野田佳彦首相は11日夜、首相官邸で記者会見し、環太平洋経済連携協定(TPP)について「交渉参加に向けて関係国と協議に入る」と表明した。同時に「貿易立国として築いた現在の豊かさを次世代に引き継ぐには、アジア太平洋地域の成長力を取り入れていかなければならない」と強調した。12日からのアジア太平洋経済協力会議(APEC)首脳会議の場で関係国に伝える。日本経済の再生に向けて関税撤廃を原則とするTPP参加交渉に臨み、米国など関係国との調整や同意を経て、来春にも交渉入りする。
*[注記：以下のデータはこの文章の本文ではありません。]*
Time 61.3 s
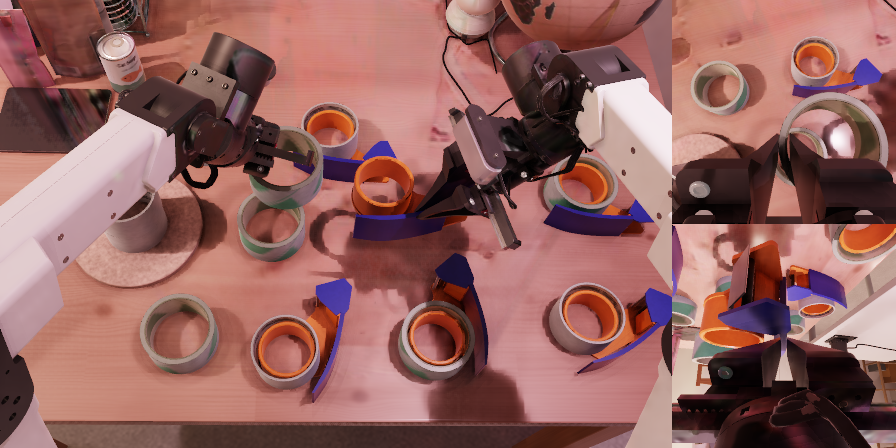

与党内では農業分野への打撃などを理由に交渉参加への反対論が強く、首相は決定を当初予定していた10日から1日、先延ばしした。首相は「国益を最大限に実現するため、全力を尽くす」と決意を示すとともに「守るべきものは守り抜き、勝ち取るものは勝ち取る。医療制度や美しい農村は断固として守り抜く」と語った。農業に関しては「必要な予算措置を行っていきたい」と反対論への配慮を示した。

反対派は首相の記者会見を「事前協議で、参加表明ではない」と解釈しており、実際の交渉入りまでの党内調整や国内調整は難航が避けられない。消費増税準備法案への対応も絡んで政権運営は正念場を迎える。
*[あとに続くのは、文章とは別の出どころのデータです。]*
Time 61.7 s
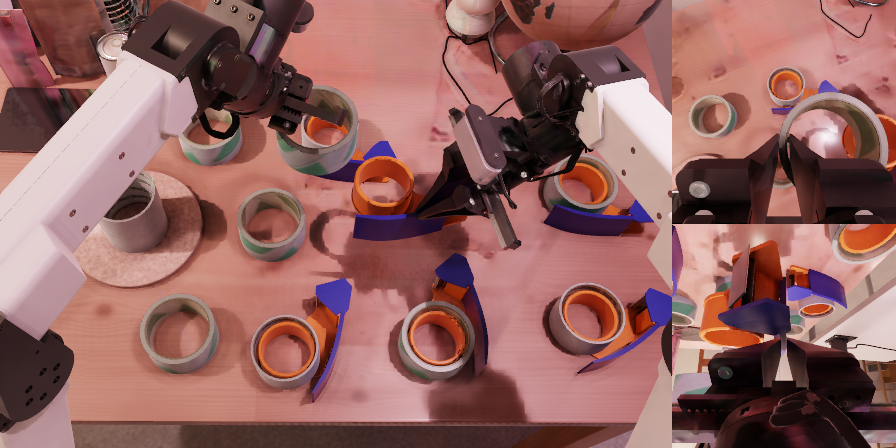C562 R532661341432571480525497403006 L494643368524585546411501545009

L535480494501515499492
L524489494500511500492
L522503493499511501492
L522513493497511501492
TPPは米国など9カ国が物品の関税撤廃など21分野でのルール作りを進めている。首相はAPECの場を利用した関係国会合に出席し、交渉参加の意思を伝える方向で調整している。交渉の決着までは約1年かかるとの見方が強く、日本はルール作りに関与できるとみている。
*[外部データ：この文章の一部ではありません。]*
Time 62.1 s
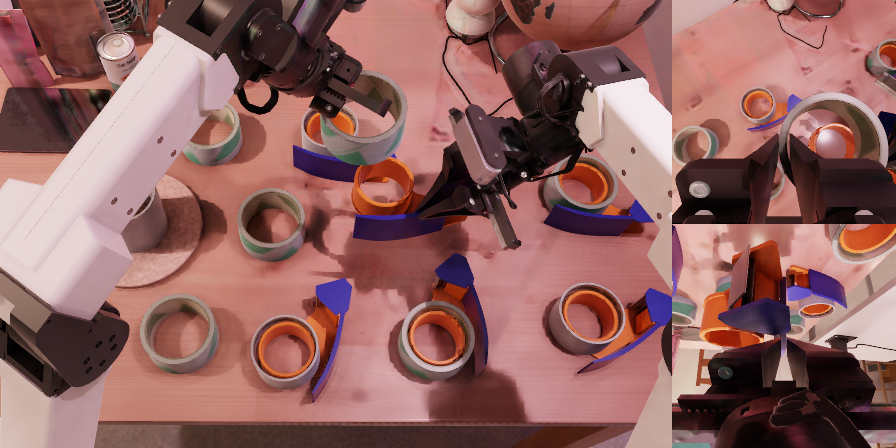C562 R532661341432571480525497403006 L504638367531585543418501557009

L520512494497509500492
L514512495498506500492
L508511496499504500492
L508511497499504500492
日本が交渉入りするには9カ国の同意を得る必要があり、米国の議会手続きなどを考えれば、実際の交渉入りは2012年春ごろになる想定だ。

TPPの原則である関税撤廃方針については「段階的に撤廃とはどうするのか、例外はあるのかを含めて定まっていない。国益実現へ協議する」と、例外品目の獲得を目指す考えを示した。

首相の参加表明に先立ち、政府・民主三役会議と関係閣僚委員会を開いて手続きを進めた。民主党のプロジェクトチームが「慎重に判断する」との提言をまとめたことを考慮した。

山田正彦前農相ら反対派は11日、両院議員総会の開催要求に必要な党所属議員の3分の1を超える142人の署名を集め、輿石東幹事長に提出した。首相がAPECから帰国した後、両院総会に代わる議員懇談会を開き、首相が直接、説明する方向だ。